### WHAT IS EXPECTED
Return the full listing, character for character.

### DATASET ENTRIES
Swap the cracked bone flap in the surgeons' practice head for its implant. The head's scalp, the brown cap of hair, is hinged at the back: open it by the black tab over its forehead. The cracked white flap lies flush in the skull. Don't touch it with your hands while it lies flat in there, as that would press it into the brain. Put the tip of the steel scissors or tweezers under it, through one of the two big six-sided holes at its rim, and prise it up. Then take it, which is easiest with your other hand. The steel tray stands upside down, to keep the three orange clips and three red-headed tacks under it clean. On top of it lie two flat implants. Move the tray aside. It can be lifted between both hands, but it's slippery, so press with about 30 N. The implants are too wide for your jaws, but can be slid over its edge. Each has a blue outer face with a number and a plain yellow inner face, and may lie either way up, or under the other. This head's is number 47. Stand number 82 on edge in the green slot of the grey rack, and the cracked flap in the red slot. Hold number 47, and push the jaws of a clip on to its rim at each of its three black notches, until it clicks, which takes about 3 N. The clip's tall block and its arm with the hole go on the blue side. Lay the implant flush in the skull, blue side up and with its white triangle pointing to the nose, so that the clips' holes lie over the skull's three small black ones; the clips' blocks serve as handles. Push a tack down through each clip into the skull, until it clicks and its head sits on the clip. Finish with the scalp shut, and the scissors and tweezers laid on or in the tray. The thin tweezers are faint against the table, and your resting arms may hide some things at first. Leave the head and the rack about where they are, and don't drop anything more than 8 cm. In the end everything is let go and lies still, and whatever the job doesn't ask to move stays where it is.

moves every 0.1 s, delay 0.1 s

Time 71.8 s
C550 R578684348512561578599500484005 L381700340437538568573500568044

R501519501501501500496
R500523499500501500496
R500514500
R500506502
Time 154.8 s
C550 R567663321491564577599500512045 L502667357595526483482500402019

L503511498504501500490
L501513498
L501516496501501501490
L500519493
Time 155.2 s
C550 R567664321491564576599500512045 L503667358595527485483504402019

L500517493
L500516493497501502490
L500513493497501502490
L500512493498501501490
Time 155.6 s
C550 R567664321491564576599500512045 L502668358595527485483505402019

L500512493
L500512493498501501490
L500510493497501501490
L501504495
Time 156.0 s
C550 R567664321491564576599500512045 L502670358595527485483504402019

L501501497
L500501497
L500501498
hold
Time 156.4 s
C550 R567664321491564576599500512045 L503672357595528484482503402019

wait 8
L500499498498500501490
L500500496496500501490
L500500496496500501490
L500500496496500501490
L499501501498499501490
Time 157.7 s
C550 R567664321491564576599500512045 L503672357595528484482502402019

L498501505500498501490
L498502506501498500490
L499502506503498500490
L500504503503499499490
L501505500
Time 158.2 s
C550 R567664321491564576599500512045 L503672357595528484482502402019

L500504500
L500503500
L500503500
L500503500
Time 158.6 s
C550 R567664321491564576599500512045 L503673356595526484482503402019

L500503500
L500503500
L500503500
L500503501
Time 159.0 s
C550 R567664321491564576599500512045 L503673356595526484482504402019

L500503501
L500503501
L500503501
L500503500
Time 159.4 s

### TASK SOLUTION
Swap the cracked bone flap in the surgeons' practice head for its implant. The head's scalp, the brown cap of hair, is hinged at the back: open it by the black tab over its forehead. The cracked white flap lies flush in the skull. Don't touch it with your hands while it lies flat in there, as that would press it into the brain. Put the tip of the steel scissors or tweezers under it, through one of the two big six-sided holes at its rim, and prise it up. Then take it, which is easiest with your other hand. The steel tray stands upside down, to keep the three orange clips and three red-headed tacks under it clean. On top of it lie two flat implants. Move the tray aside. It can be lifted between both hands, but it's slippery, so press with about 30 N. The implants are too wide for your jaws, but can be slid over its edge. Each has a blue outer face with a number and a plain yellow inner face, and may lie either way up, or under the other. This head's is number 47. Stand number 82 on edge in the green slot of the grey rack, and the cracked flap in the red slot. Hold number 47, and push the jaws of a clip on to its rim at each of its three black notches, until it clicks, which takes about 3 N. The clip's tall block and its arm with the hole go on the blue side. Lay the implant flush in the skull, blue side up and with its white triangle pointing to the nose, so that the clips' holes lie over the skull's three small black ones; the clips' blocks serve as handles. Push a tack down through each clip into the skull, until it clicks and its head sits on the clip. Finish with the scalp shut, and the scissors and tweezers laid on or in the tray. The thin tweezers are faint against the table, and your resting arms may hide some things at first. Leave the head and the rack about where they are, and don't drop anything more than 8 cm. In the end everything is let go and lies still, and whatever the job doesn't ask to move stays where it is.

moves every 0.1 s, delay 0.1 s

Time 71.8 s
C550 R578684348512561578599500484005 L381700340437538568573500568044

R501519501501501500496
R500523499500501500496
R500514500
R500506502
Time 154.8 s
C550 R567663321491564577599500512045 L502667357595526483482500402019

L503511498504501500490
L501513498
L501516496501501501490
L500519493
Time 155.2 s
C550 R567664321491564576599500512045 L503667358595527485483504402019

L500517493
L500516493497501502490
L500513493497501502490
L500512493498501501490
Time 155.6 s
C550 R567664321491564576599500512045 L502668358595527485483505402019

L500512493
L500512493498501501490
L500510493497501501490
L501504495
Time 156.0 s
C550 R567664321491564576599500512045 L502670358595527485483504402019

L501501497
L500501497
L500501498
hold
Time 156.4 s
C550 R567664321491564576599500512045 L503672357595528484482503402019

wait 8
L500499498498500501490
L500500496496500501490
L500500496496500501490
L500500496496500501490
L499501501498499501490
Time 157.7 s
C550 R567664321491564576599500512045 L503672357595528484482502402019

L498501505500498501490
L498502506501498500490
L499502506503498500490
L500504503503499499490
L501505500
Time 158.2 s
C550 R567664321491564576599500512045 L503672357595528484482502402019

L500504500
L500503500
L500503500
L500503500
Time 158.6 s
C550 R567664321491564576599500512045 L503673356595526484482503402019

L500503500
L500503500
L500503500
L500503501
Time 159.0 s
C550 R567664321491564576599500512045 L503673356595526484482504402019

L500503501
L500503501
L500503501
L500503500
Time 159.4 s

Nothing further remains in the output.